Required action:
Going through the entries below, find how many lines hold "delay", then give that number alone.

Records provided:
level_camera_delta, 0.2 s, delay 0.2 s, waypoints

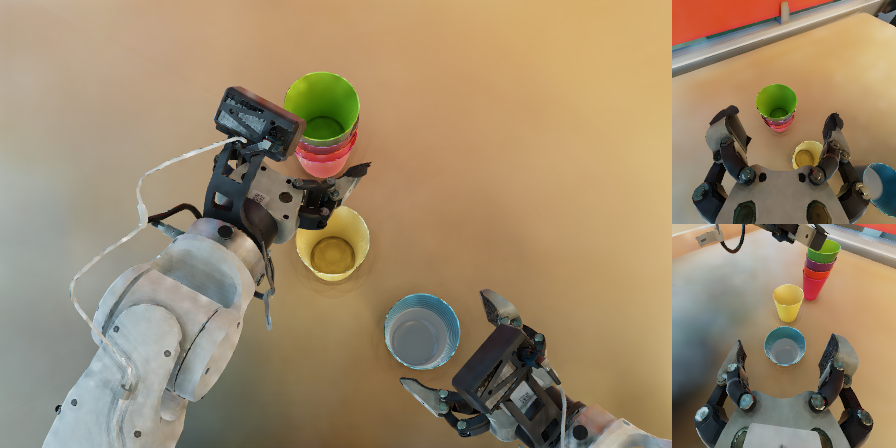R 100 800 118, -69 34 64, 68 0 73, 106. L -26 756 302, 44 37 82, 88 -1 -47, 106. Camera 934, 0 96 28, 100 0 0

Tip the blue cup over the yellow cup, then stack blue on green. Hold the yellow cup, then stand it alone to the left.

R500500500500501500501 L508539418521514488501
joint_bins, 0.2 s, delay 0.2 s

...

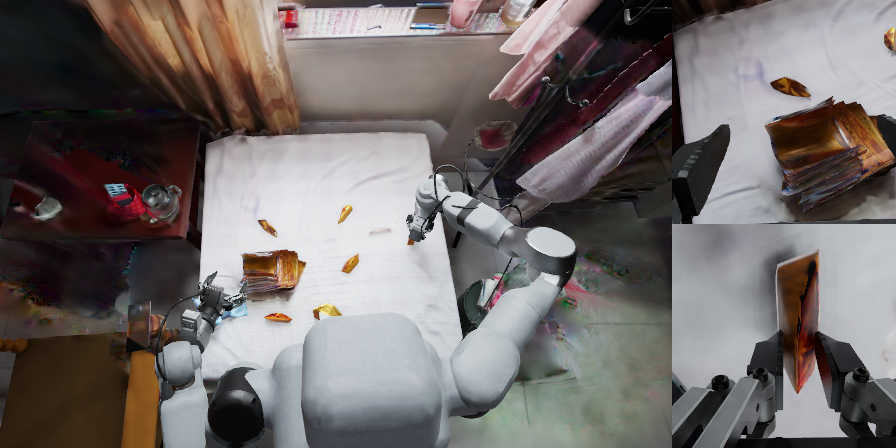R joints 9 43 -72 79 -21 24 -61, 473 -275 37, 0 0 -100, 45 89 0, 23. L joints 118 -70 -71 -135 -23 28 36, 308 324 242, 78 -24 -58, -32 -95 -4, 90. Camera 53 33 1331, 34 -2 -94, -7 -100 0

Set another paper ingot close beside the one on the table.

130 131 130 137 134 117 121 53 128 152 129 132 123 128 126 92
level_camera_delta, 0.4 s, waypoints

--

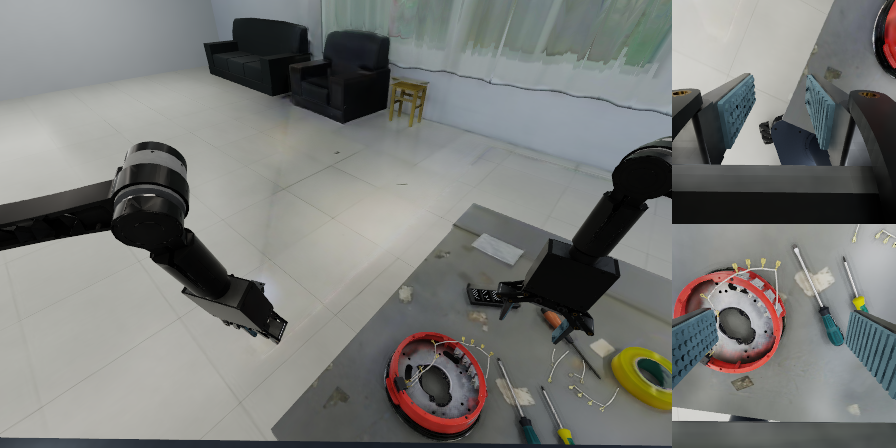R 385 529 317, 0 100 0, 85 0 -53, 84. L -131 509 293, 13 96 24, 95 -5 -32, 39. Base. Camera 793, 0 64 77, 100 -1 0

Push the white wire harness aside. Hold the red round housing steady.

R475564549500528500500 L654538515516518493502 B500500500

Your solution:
2